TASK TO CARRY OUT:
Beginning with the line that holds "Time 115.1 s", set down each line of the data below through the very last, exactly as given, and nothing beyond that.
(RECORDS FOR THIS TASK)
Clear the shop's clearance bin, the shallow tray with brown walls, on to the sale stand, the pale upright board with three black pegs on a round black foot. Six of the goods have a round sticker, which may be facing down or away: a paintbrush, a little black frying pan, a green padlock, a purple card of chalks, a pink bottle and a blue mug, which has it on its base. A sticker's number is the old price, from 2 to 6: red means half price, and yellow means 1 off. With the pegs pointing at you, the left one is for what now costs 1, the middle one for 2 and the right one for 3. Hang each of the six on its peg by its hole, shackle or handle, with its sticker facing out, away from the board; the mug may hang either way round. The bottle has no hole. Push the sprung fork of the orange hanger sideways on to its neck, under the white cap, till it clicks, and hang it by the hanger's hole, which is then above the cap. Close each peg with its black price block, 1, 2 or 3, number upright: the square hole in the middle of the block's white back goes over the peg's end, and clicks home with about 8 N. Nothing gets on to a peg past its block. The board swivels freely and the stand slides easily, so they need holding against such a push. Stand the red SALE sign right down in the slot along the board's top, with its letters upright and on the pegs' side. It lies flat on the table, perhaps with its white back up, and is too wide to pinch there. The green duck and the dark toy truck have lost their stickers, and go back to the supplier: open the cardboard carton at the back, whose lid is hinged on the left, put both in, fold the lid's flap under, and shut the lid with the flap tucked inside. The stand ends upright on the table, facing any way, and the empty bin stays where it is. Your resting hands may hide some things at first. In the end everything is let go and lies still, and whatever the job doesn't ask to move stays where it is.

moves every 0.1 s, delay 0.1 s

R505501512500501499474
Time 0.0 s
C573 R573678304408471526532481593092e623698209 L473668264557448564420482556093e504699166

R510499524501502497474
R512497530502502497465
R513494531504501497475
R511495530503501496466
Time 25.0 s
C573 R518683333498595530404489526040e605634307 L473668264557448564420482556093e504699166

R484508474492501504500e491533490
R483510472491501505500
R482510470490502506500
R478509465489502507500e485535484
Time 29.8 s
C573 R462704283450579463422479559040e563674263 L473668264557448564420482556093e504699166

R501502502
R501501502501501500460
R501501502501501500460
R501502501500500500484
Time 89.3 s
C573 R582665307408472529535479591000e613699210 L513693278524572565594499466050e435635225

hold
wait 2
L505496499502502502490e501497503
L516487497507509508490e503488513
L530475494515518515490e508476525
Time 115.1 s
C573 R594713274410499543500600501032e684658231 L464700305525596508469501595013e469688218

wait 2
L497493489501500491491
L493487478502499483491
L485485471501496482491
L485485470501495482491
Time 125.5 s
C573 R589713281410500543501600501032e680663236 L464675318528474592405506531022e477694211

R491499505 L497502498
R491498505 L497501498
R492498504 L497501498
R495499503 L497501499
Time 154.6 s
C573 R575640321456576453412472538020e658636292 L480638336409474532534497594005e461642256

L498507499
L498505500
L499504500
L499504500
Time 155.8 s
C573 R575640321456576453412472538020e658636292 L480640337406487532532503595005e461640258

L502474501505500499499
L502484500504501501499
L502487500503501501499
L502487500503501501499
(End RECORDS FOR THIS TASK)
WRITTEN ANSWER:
Time 115.1 s
C573 R594713274410499543500600501032e684658231 L464700305525596508469501595013e469688218

wait 2
L497493489501500491491
L493487478502499483491
L485485471501496482491
L485485470501495482491
Time 125.5 s
C573 R589713281410500543501600501032e680663236 L464675318528474592405506531022e477694211

R491499505 L497502498
R491498505 L497501498
R492498504 L497501498
R495499503 L497501499
Time 154.6 s
C573 R575640321456576453412472538020e658636292 L480638336409474532534497594005e461642256

L498507499
L498505500
L499504500
L499504500
Time 155.8 s
C573 R575640321456576453412472538020e658636292 L480640337406487532532503595005e461640258

L502474501505500499499
L502484500504501501499
L502487500503501501499
L502487500503501501499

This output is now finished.